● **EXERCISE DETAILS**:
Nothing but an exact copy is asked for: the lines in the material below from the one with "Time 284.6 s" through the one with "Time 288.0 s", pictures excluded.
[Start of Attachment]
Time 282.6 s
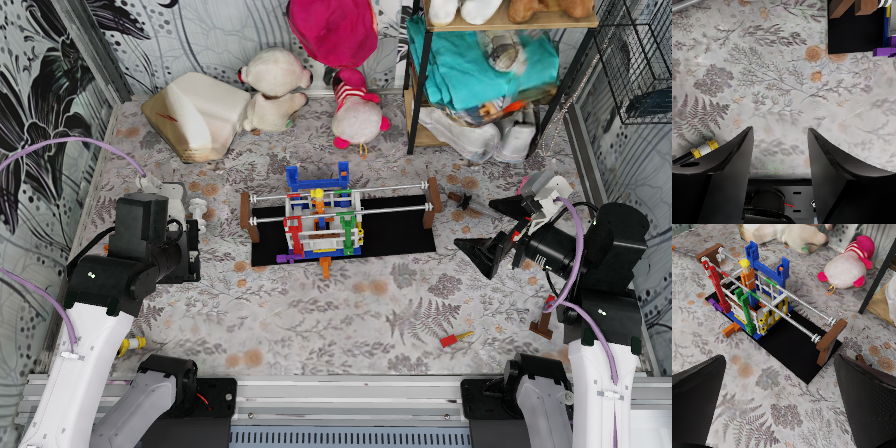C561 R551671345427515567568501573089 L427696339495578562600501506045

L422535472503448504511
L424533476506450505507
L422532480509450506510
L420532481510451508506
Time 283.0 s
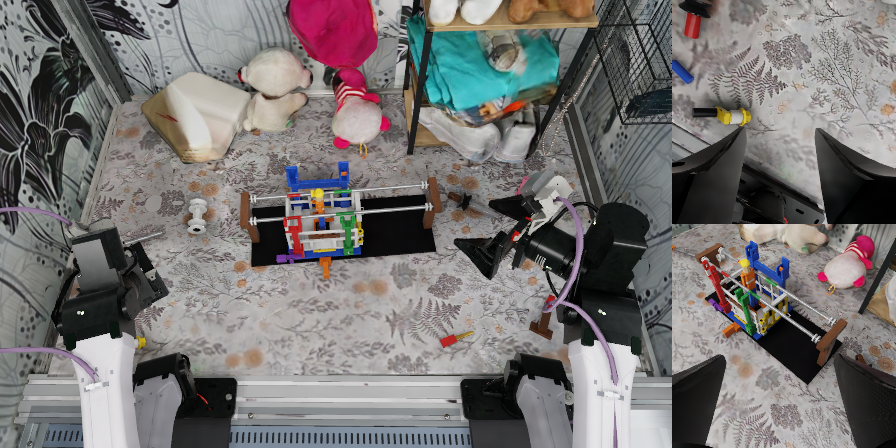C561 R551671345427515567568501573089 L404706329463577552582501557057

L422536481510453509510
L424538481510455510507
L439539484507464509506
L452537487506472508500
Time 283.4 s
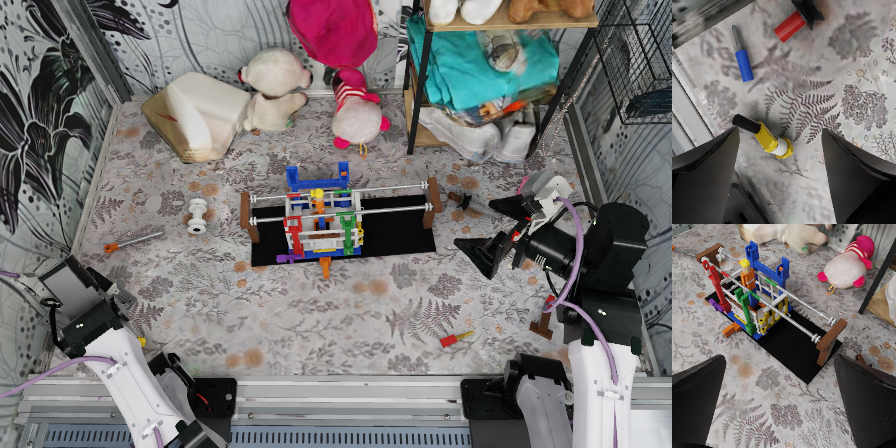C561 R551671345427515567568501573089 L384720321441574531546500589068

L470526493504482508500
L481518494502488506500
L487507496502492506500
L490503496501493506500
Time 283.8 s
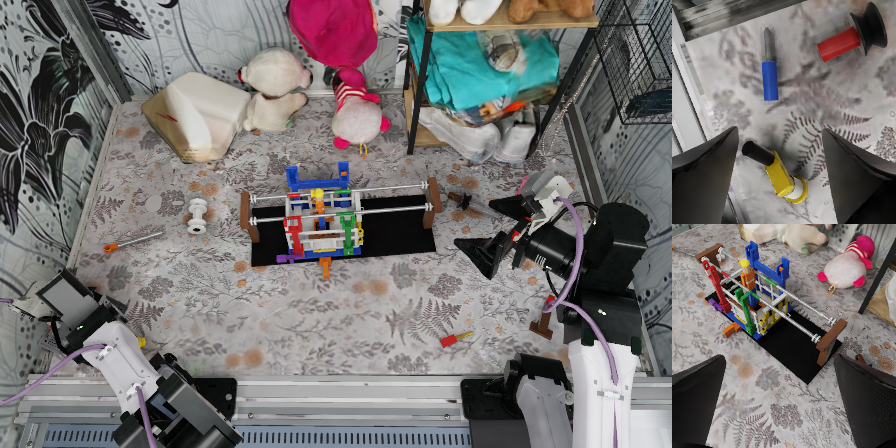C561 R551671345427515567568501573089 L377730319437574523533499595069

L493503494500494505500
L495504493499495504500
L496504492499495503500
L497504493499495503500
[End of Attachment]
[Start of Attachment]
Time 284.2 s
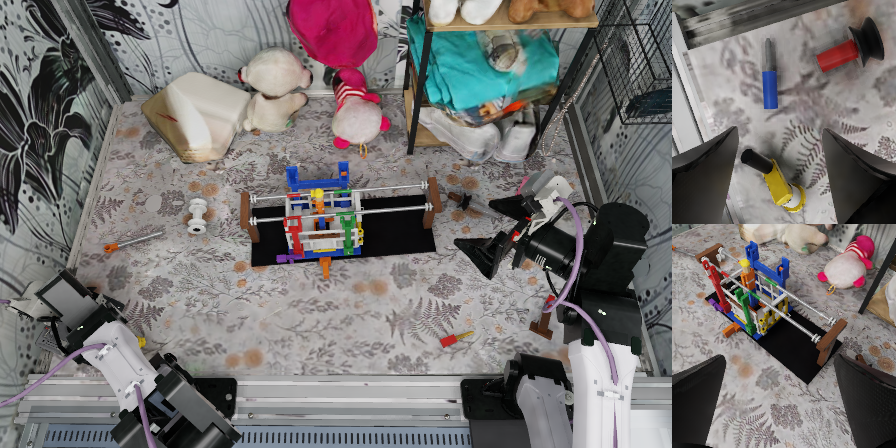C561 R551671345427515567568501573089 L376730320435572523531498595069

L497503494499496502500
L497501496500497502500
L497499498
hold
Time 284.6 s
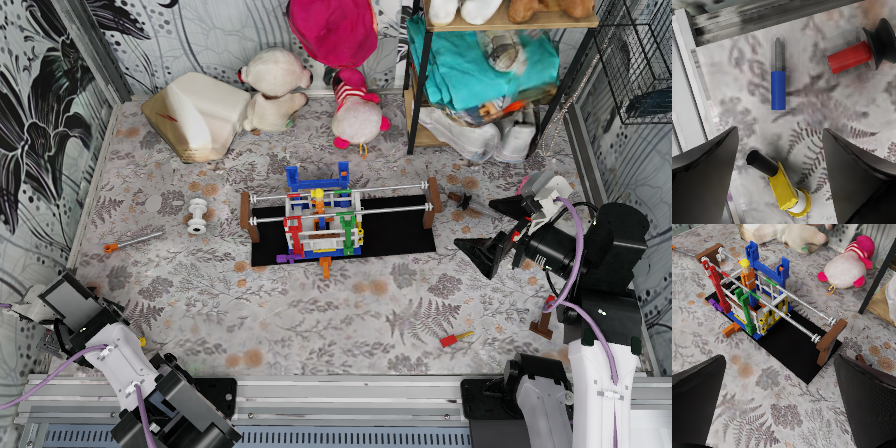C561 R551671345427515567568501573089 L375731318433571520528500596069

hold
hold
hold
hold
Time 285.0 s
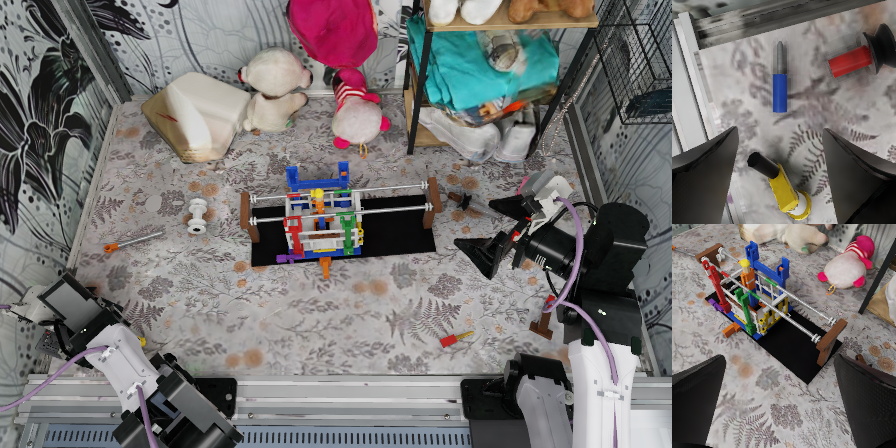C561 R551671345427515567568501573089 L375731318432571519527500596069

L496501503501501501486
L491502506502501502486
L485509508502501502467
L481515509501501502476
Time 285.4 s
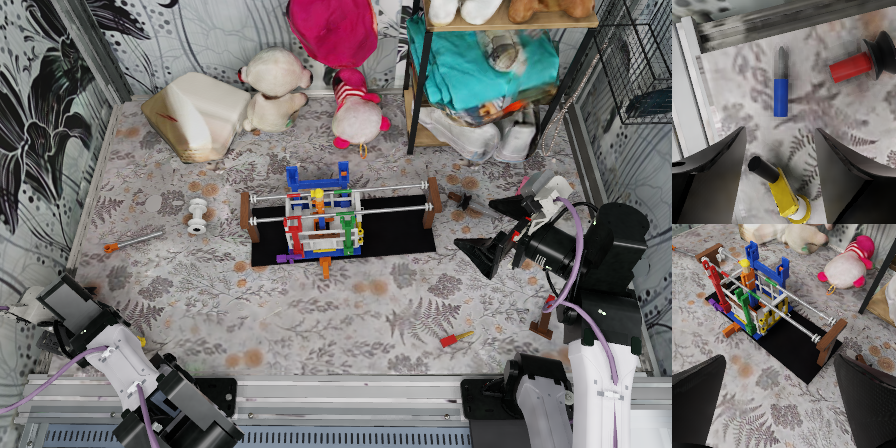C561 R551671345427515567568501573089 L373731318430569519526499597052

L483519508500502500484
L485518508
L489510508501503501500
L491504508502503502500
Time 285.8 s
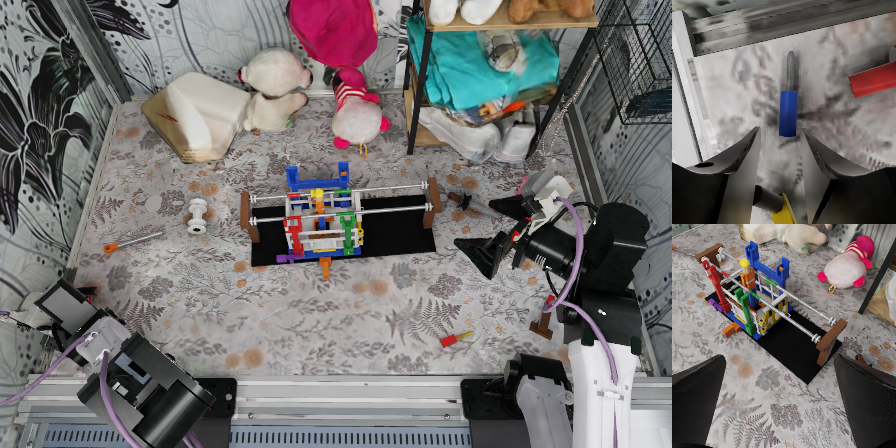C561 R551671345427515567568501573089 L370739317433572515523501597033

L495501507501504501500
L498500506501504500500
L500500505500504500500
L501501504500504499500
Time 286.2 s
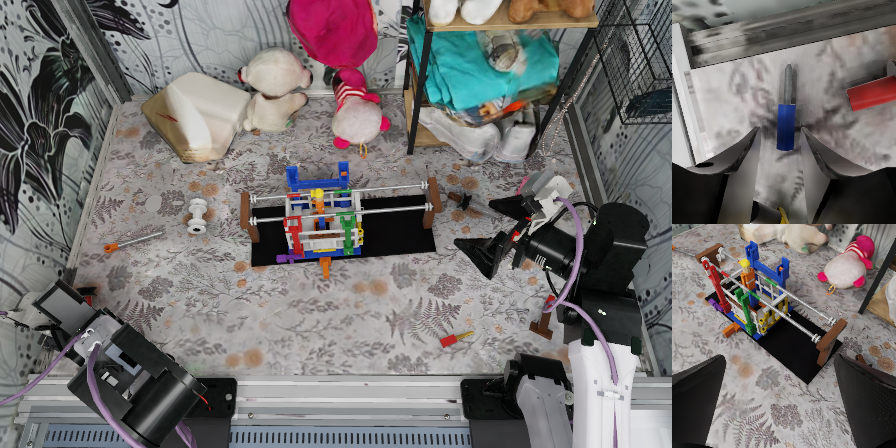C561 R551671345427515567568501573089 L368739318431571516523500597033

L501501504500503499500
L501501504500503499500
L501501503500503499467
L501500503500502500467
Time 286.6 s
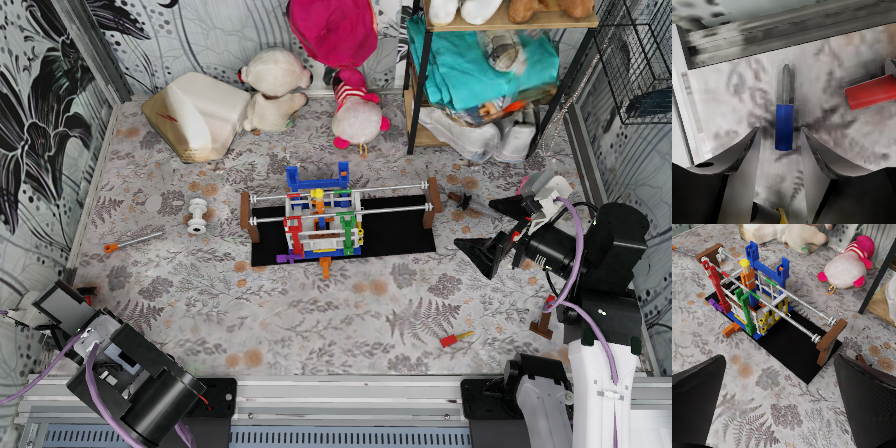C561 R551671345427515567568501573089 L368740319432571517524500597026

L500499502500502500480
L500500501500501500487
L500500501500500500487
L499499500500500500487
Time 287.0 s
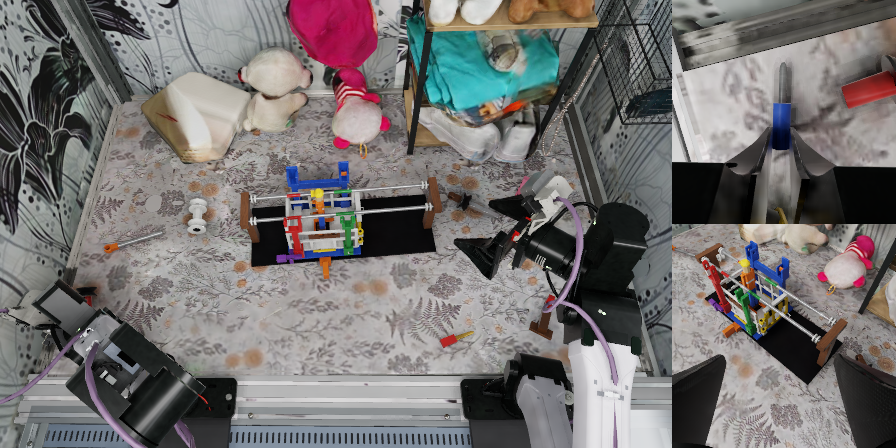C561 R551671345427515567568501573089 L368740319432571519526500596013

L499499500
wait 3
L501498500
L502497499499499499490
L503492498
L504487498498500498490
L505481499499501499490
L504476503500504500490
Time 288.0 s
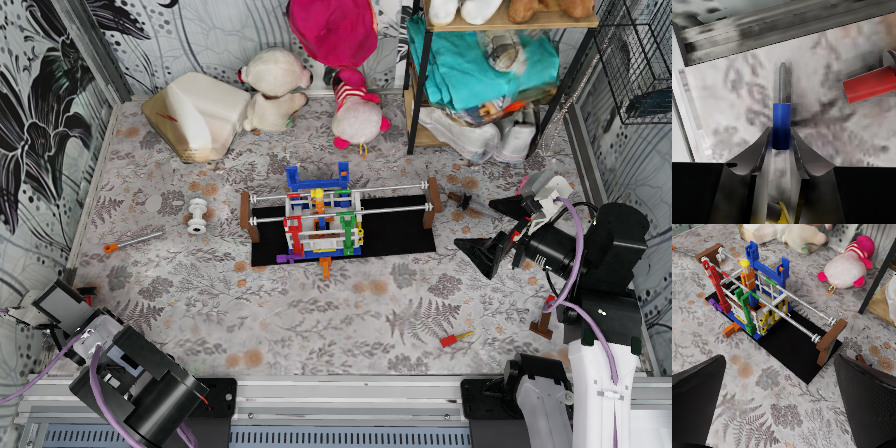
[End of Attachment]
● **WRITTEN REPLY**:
Time 284.6 s
C561 R551671345427515567568501573089 L375731318433571520528500596069

hold
hold
hold
hold
Time 285.0 s
C561 R551671345427515567568501573089 L375731318432571519527500596069

L496501503501501501486
L491502506502501502486
L485509508502501502467
L481515509501501502476
Time 285.4 s
C561 R551671345427515567568501573089 L373731318430569519526499597052

L483519508500502500484
L485518508
L489510508501503501500
L491504508502503502500
Time 285.8 s
C561 R551671345427515567568501573089 L370739317433572515523501597033

L495501507501504501500
L498500506501504500500
L500500505500504500500
L501501504500504499500
Time 286.2 s
C561 R551671345427515567568501573089 L368739318431571516523500597033

L501501504500503499500
L501501504500503499500
L501501503500503499467
L501500503500502500467
Time 286.6 s
C561 R551671345427515567568501573089 L368740319432571517524500597026

L500499502500502500480
L500500501500501500487
L500500501500500500487
L499499500500500500487
Time 287.0 s
C561 R551671345427515567568501573089 L368740319432571519526500596013

L499499500
wait 3
L501498500
L502497499499499499490
L503492498
L504487498498500498490
L505481499499501499490
L504476503500504500490
Time 288.0 s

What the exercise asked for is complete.